11:51:50.706775 [Inventory Synchronization - END]
11:51:50.706822 [Server Selection - START]
11:51:50.760190     Result Code: 0x80010830
11:51:50.760275     Result Message: FAIL - failed to select server
11:51:50.760332     [Server - START]
11:51:50.760394         Host ID: {7007012E-74AA-45E5-A6D2-82EF7A14F59B}
11:51:50.760443         Status Code: 1
11:51:50.760489         Status Message: Server was not selected
11:51:50.760540         Transport Return Code: 0x80010731
11:51:50.760586         Transport Return Message: FAIL - download failed
11:51:50.760631         Protocol: HTTPS
11:51:50.760675         Hostname: <name_or_IP_of LUA_Server>
11:51:50.760722         Port: 7073
11:51:50.760769         Path: /clu-prod
11:51:50.760814         Username: ********
11:51:50.760858         Password: ********
11:51:50.760902         Proxy ID: {00000000-0000-0000-0000-000000000000}
11:51:50.760946         Proxy Bypass: false
11:51:50.760990     [Server - END]

Wireshark capture shows:

Environment

LUA configured with corporate CA signed certificate. Linux systems that are configured to download updates from this LUA server.

Cause

Linux systems needs to validate root certificate that signed the LUA certificate.

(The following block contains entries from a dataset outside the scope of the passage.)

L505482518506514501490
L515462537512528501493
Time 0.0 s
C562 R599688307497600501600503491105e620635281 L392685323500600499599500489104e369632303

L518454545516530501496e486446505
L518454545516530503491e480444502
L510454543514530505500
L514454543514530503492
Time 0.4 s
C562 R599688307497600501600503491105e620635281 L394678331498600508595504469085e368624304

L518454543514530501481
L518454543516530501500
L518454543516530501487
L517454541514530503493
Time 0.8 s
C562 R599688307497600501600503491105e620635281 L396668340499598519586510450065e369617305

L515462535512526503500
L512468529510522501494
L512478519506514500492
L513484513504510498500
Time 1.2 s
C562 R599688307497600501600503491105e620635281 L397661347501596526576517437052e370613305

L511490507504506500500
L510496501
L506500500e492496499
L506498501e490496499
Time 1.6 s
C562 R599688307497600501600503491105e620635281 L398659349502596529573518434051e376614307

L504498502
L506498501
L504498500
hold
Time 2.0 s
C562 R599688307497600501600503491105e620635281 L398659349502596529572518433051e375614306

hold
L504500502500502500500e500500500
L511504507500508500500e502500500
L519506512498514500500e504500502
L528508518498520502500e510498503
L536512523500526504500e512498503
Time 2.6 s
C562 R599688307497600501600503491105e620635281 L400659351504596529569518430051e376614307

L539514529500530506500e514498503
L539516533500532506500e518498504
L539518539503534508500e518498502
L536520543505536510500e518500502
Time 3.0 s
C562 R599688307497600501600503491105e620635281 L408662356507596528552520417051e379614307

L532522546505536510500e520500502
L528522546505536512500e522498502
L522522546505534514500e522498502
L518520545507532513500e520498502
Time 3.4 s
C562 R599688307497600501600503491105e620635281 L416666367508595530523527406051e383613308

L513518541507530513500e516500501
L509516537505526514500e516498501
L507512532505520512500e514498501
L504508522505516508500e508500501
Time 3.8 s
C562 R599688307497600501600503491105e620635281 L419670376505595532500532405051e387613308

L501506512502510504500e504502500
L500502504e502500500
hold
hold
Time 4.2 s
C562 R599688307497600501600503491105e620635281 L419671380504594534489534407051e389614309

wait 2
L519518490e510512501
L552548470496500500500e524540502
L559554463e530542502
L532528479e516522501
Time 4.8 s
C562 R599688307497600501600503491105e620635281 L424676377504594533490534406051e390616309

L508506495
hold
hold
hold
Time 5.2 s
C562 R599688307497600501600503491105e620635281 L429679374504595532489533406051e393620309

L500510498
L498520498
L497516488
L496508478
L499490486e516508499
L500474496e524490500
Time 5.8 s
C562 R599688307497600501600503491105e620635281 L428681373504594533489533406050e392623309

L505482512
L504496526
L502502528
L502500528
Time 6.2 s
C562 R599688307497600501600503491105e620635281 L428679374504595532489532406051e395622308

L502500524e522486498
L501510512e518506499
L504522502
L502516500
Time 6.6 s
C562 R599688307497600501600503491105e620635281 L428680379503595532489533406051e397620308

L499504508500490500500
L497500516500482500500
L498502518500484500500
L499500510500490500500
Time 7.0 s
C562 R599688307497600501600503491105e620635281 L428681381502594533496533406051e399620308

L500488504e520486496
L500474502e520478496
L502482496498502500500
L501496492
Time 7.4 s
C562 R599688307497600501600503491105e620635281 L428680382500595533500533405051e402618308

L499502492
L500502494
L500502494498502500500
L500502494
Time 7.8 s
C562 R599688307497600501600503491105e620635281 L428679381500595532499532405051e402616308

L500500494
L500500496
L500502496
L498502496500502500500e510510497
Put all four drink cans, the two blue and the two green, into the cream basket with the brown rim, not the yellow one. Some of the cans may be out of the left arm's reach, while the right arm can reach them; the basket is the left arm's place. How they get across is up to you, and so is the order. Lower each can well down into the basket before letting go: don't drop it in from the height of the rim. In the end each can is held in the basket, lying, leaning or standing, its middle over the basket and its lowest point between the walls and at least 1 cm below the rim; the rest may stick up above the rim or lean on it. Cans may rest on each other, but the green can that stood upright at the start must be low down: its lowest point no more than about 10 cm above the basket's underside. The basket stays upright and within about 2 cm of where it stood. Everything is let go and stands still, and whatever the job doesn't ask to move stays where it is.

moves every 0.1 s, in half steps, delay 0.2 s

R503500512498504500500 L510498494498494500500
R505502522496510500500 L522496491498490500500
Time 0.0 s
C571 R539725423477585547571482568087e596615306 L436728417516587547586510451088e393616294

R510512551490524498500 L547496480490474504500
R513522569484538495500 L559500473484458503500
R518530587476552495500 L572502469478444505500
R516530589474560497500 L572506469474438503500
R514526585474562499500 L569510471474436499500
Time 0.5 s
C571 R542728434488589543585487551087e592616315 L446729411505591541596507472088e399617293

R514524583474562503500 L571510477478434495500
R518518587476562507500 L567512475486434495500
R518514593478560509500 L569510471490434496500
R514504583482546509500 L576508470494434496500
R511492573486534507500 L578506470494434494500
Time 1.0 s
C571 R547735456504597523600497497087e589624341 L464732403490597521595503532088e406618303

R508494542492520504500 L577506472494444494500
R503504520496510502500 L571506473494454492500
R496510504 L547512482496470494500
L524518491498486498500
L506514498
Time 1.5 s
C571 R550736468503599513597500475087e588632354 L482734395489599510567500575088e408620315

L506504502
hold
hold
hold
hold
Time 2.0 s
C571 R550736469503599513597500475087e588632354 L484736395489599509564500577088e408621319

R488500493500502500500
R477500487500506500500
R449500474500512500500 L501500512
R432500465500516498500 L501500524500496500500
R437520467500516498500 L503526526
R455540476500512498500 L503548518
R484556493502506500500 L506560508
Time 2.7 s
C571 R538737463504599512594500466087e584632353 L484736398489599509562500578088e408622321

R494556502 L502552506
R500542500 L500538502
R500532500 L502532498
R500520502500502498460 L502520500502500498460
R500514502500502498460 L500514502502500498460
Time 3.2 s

With default configuration Linux systems have public CA included in his trusted CAs store but not corporate CA.

 

Resolution

  • For RHEL based systems add root CA certificate to the system trusted CA certificates in etc/pki/tls/certs/ca-bundle.crt.
    • convert root certificate to pem format
    • put the file in /etc/pki/ca-trust/source/anchors
    • run: update-ca-trust extract
    • verify if certificate is seen in file: cat /etc/pki/tls/certs/ca-bundle.crt | grep '# '
  • For other Linux systems we need to manually create file that contains the root certificate - this is because lux does not check system CA storage but have hard-coded check in etc/pki/tls/certs/ca-bundle.crt
    • go to pki directory: cd /etc/pki/
    • create tls/certs directory: mkdir -p tls/certs
    • if you have working RHEL system copy etc/pki/tls/certs/ca-bundle.crt file from working RHEL system to SUSE /etc/pki/tls/certs/ca-bundle.crt, otherwise create file by yourself and put root CA certificate there.